Изменить размер шрифта - +
(Начало о зеркалах. Потом:)

 

         Вы так близки мне, так родны,

         Что, будто, вы и не любимы.

         Должно быть, так же холодны

         В раю – друг к другу – серафимы…

         И вольно я вздыхаю вновь.

         Я – детски! – верю в совершенство.

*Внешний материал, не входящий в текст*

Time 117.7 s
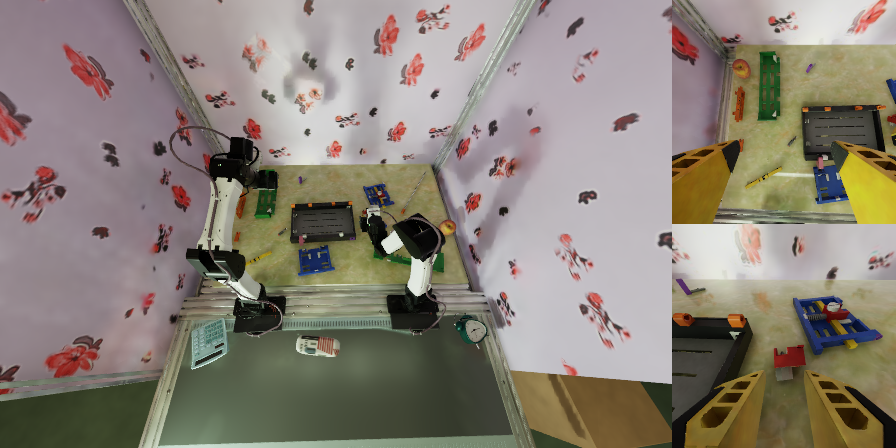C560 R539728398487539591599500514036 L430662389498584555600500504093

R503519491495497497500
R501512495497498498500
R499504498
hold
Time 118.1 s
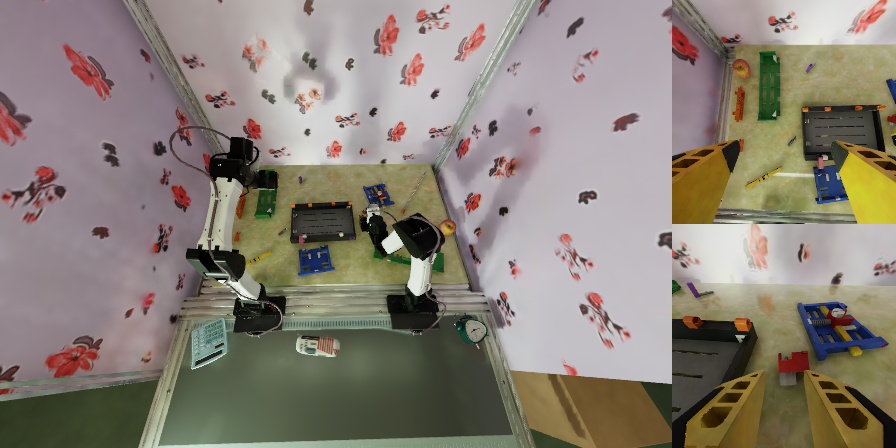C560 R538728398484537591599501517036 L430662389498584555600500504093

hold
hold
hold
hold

         Быть может… это не любовь… Но так…

 

(непомерная пауза и – mit Nachdruck[3 - Порыв (нем.).] всего существа!) – похоже – (почти без голоса)

 

         …на блаженство…

 

Стихи, собственно, кончаются здесь, но как в жизни, вторым прощанием:

 

         А ваша синяя тетрадь

         С стихами… было все – так ново!

         И понял я, что, вот – страдать —

         И значит – полюбить другого,

 

Незабвенное на похоже и так ударение, это было именно так похоже… на блаженство! Так только дети говорят: так хочется! Так от всей души – и груди. Так нестерпимо-безоружно и обнаженно и даже кровоточаще среди всех – одетых и бронированных.

 

 

* * *

 

Кузминского пенья я не дождалась, ушла, верная обещанью. Теперь – жалею. (Жалела уже тогда, жалела и уходя, жалела и выйдя – и дойдя – и войдя. Тем более что моя больная, не дождавшись меня, то есть не поверив обещанию, которое я сдержала, – спокойно спала, и жертва, как все, была напрасной.)

 

Все:

 

– Но Михаил Алексеевич еще будет читать!

 

Я, твердо:

 

– Но я обещала!

 

– Но Михаил Алексеевич, может быть, будет петь!

 

Я, жалобно:

 

– Но я обещала!

 

Подходит мой милый верблюжий Сережа. Подходит сам Кузмин, чье присутствие я весь вечер непрерывно всеминутно неослабно на себе, как определенное давление, чувствовала.

 

– Останьтесь же, вы так мало побыли! (И последний невинный неотразимый довод:) Я, может быть, буду петь.

 

(Шепот и волнение голов, как ржи под ветром: “Будет петь… Будет петь… Будет петь…”).

 

– Но разве можно уйти после первой песни? Я тогда просто не уйду – никогда. Потому – ухожу сейчас.

 

– Какая вы, однако, твердая! – восхищенно и немного ошельмованно – Кузмин.

 

– Ein Mann – ein Wort!

 

– Но вы ведь – Frau!

 

– Нет! Mensch! Mensch! Mensch[4 - “Человек – слово!” – “Но вы ведь – женщина!” – “Нет! Человек! Человек! Человек!” (нем.)]!

 

Последнее, что помню – последним оборотом головы – Кузмина, уже подходящего к роялю.

 

 

* * *

 

И все они умерли, умерли, умерли…

 

Умерли братья: Сережа и Лёня, умерли друзья: Лёня и Есенин, умерли мои дорогие редакторы “Северных Записок”, Софья Исааковна и Яков Львович, умер позже всех, в Варшаве, – Лорд, и теперь умер Кузмин.